Comments on "Investment and Inequality in Pakistan's Education Sector"
The authors of the study have made a concerted effort to highlight inequalities in the distribution of education services across regions and gender. In the process they have presented a case for raising the expenditures on education which is a laudable objective. However, I feel that some observations are necessary so that issues raised in the paper can be clarified.
I will begin by saying that I feel slightly uncomfortable when I try to establish a link between the title of the paper, the introductory section and the concluding remarks. This may be due to the fact that the purpose of the study has not been clearly stated. If the objective of the paper is to make a case for getting more allocations for education specifically for primary and secondary levels, as the focus of the presentation reveals, then it has succeeded in getting across its message. But this does not help us in the existing situation. We are all aware that our educational base is poor not only because of persistent and serious under-funding but also because of inappropriate sub-sectoral allocations. To remedy the latter situation the investment bias in favour of higher education has been reversed recently by reallocating resources to primary and secondary education, but unfortunately implementation has not been up to the expectations of the planners. Thus, in my opinion, it would have been more useful had an attempt been made to first assess the performance of education, at least at the primary level, in terms of utilizing the allocated resources. According to one study by the Ministry of Education, Government of Pakistan up to 1980 the average utilization rate, especially at the primary level, has ranged between 30 and 40 percent. The study further reveals that the normal feature of the financial performance in these years has been to divert the unutilized allocations meant for primary education to higher education.

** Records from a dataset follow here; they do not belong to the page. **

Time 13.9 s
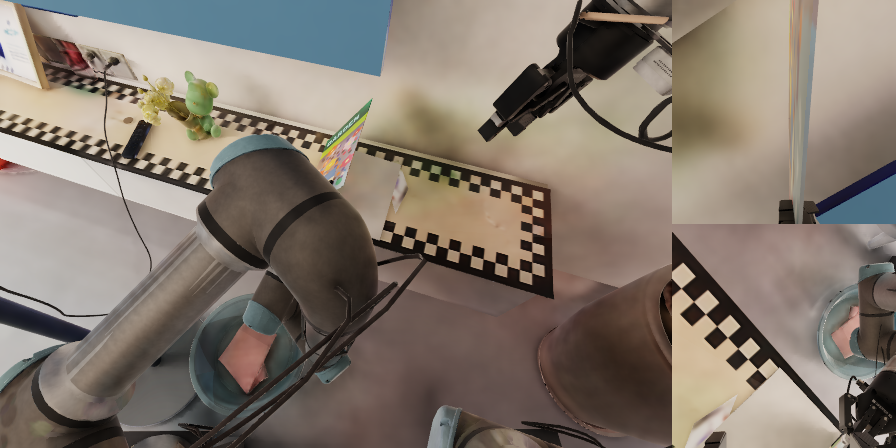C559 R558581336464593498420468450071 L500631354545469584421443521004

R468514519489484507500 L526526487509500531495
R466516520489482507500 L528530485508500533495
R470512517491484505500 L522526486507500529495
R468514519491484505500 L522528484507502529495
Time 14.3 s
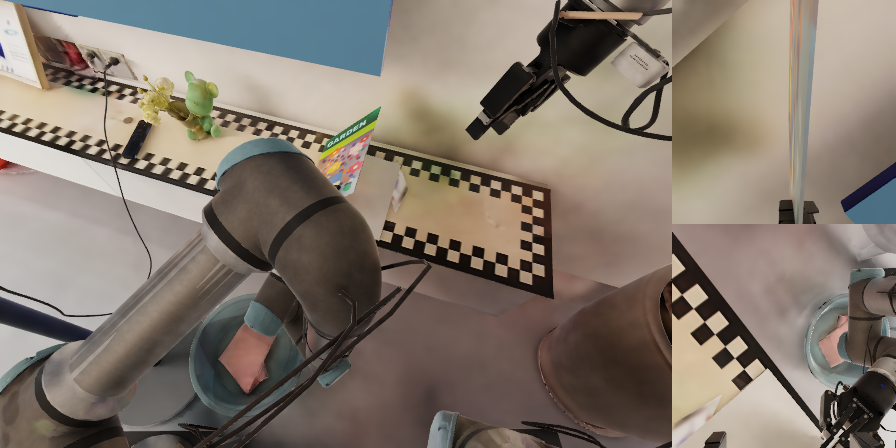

The section on enrolment is relatively well treated. Various quantitative techniques have been used to prove gender and region-wise inequalities in the distribution of education services. The authors conclude by saying that more allocations for the education sector are necessary for removing these inequalities. However, most of us are aware that in rural areas low enrolment, high drop-out and repeater rates are caused by an unattractive school environment, long travel distances to reach schools, high opportunity costs and an unusually low demand for education. In such a situation, more allocations by themselves are not sufficient. Hence, an effective strategy to reduce the rural-urban imbalance needs to be devised.
In the case of female education, especially in the rural areas, a pathetically low enrolment ratio requires serious attention from the policy-makers. The introduction of special basic female education programmes and motivational campaigns through the mass media, especially through television, is necessary to make female education acceptable to parents living in a conservative rural setting. Only then will female literacy be promoted. Simply demanding more allocations for the education sector can be justified in view of the low priority accorded to it in the past, but without formulating workable strategies the desired results will not be achieved.
The authors have discussed the gravity of educated unemployment but have dismissed it on the grounds that "an extended family system enables the educated unemployed to search for suitable jobs for a time period which is short enough to keep the return to investment in education positive." The search time i.e. "short enough" needs to be defined. In this context, it would have been useful, if the findings of the studies carried out by the Federal Bureau of Statistics regarding Unemployment of Doctors (1984-85), Engineers (1981-83), Statistics, Economics and Commerce graduates (1981-83) had been used.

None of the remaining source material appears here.